Мы садимся друг против друга в конце стола.
– Они все хорошие, но это не семья, – повторяет женщина. – Я одна. Мужа убили в сорок третьем году в лагере, на станции Малашевиче, в восьми километрах от Бреат-Литовска. Убитых там были тысячи. Через два дня на третий расстреливали каждого десятого. Нет, сама я этого не видела, люди рассказывали. Я там не была, я была в Мендзыжеце. И знаю только одно, в сорок втором году муж мой был жив. Немецкий летчик взял у меня для мужа письмо. И на это письмо пришел ответ, что муж мой шлет мне поклон. А потом я узнала, что его убили.
Она встала и впустила в квартиру людей, которые пришли чинить на кухне раковину.
– Мне ведь всего тридцать пять лет, это я только так выгляжу. Глаза нет, зубов нет…
Она вышла замуж в двадцать три года. Жила с мужем в Варшаве на улице Ставки. Работала на фабрике, вязала шерстяные перчатки, муж был сапожником. Сначала тоже работал на фабрике, потом стал брать заказы на дом. Жилось им трудно. Детей не было.
– Фамилия мужа – Райшер, а моя теперь – Зеленая. Бумаг у меня не было, и я записана на фамилию отца.
Задумавшись на минутку, она добавляет:
– А зовут меня – Двойра.
В 1939 году в дом на Ставках попала бомба. Они остались безо всего – без вещей, без крова. Переехали в Янов-Подляский.
Она вздохнула:
– Там мы уже носили желтую звезду, шесть таких острых углов, палестинский знак. А потом надели и повязки. И я и муж.

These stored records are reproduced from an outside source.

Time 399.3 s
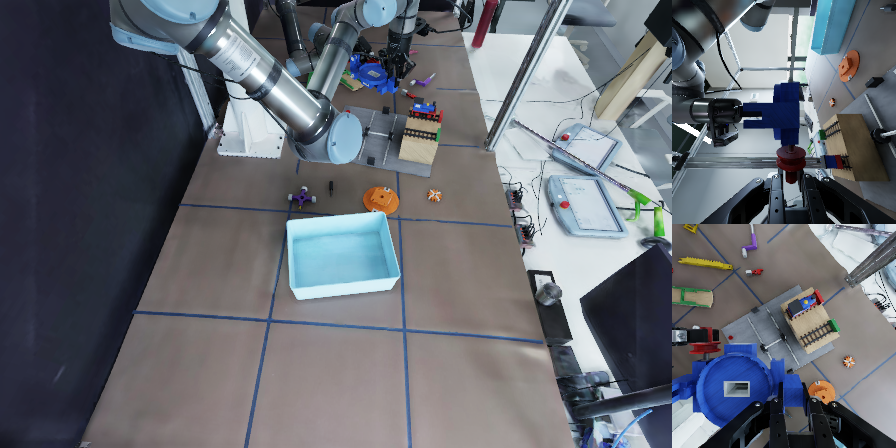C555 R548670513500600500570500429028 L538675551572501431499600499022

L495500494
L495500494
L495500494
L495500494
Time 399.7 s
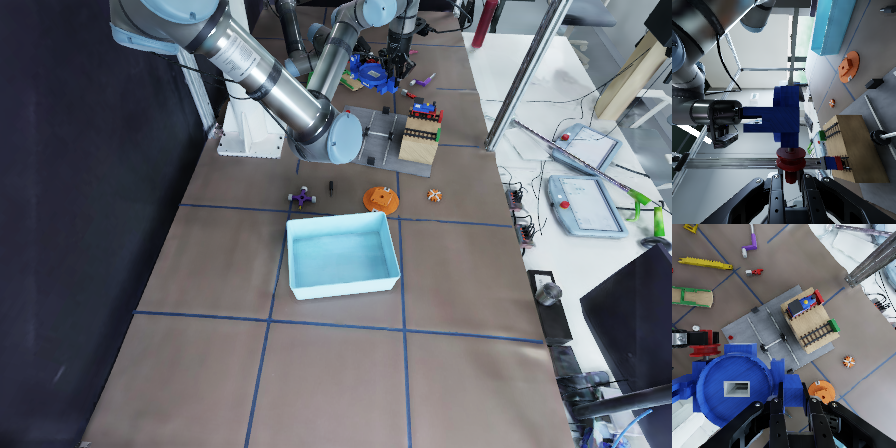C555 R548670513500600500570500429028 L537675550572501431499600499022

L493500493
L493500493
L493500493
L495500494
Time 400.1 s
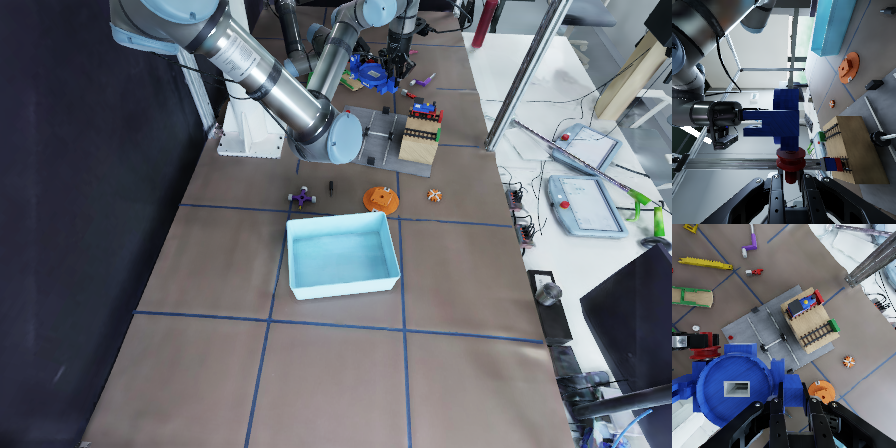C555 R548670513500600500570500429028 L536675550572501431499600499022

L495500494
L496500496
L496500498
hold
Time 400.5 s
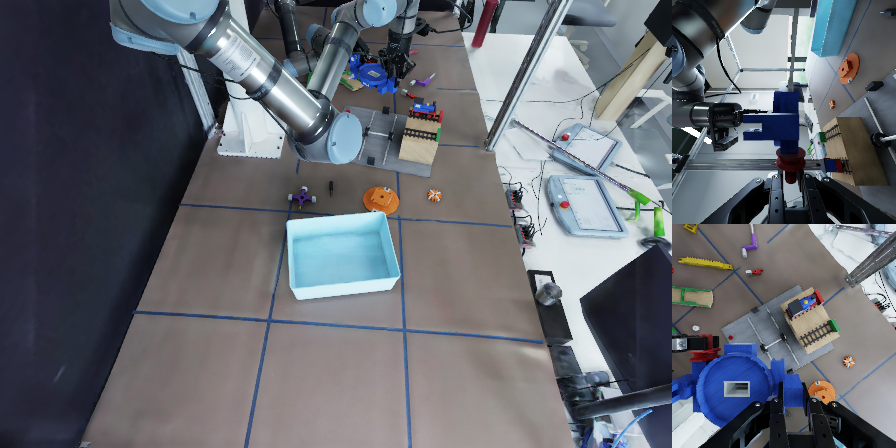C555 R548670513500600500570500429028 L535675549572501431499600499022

В октябре сорок второго года мужа уже не было, его отправили в лагерь в Малашевиче. Тогда весь Янов-Подляский переселили в Мендзыжец. Устроили такой Judenstadt , свезли туда всех евреев из Люблинского воеводства. Каждые две недели оттуда отправляли поезда в Треблинку. Тех, кто оставался, держали в гетто. Почти все погибли, а вот она каким-то чудом уцелела.
– Когда начиналась облава, я всегда уходила на чердак.
Она закрывает обеими ладонями лицо. И глядит одним глазом сквозь растопыренные пальцы.
– Это значит, что вы закрывали лицо руками? Она улыбается.
– Да нет, я просто показываю, как я всегда пряталась.
Она сидела на чердаке и думала: «Сейчас я жива, а через час, может, и умру». Но других поймали, а ее – нет.
– Один раз во время облавы я просидела так четыре недели. Без еды.
Точно так же, как решетку из пальцев, это не следует понимать буквально.
– Ну, были у меня с собой две луковицы и крупа, манка. Нет, не варила. Что вы. Воды не было. И еще было у меня немного кофию, молотого ячменного, и этот кофий я тоже жевала. Болеть – ничего у меня не болело. Но только думала, я – умру. Сил у меня не было. И одна я была, одна на свете.
Как-то слышу, на улице люди ходят. Это было в декабре сорок второго года. Я сразу догадалась, что солдат внизу больше нет. Тогда я спустилась со своего чердака. Облава кончилась, и опять можно было ходить посередке между проволоками. И еврейская община тогда еще была. Она выдавала нам немного хлеба.
Но вся наша жизнь уже ничего не стоила… Оставались у меня рубашки, несколько штук. Эти рубашки я продавала и покупала хлеб. Хлеб на сегодня, на завтра.
Глаза я лишилась первого января сорок третьего года. Вы спрашиваете как? Была у немцев такая игра. Они развлекались под новый год. Стреляли в людей, застрелили шестьдесят пять человек. Из нашего дома я одна такая осталась, что вот живу. Стреляли на улице, на снегу, в шесть утра, и по квартирам тоже ходили. Я хотела убежать, выскочила в окно. Думала, убьюсь насмерть. Когда в меня стреляли, я подумала: «А может, я все еще живу?»
Понизив голос, она доверительно продолжает:
– И знаете что: я хотела жить. Зачем? Ни мужа, ни семьи у меня не было, одна я была на белом свете, и все равно мне хотелось жить. Глаза я лишилась, мерзла, голодала, но хотела жить. Зачем? Чтобы рассказать обо всем так, как я вам сейчас говорю. Пусть мир знает о том, что они делали.
Я думала, что в живых останусь я одна. Что, кроме меня, не останется на свете ни одного еврея.
Меня отвезли в больницу. Глаз у меня не болел, поясница больше болела и ноги.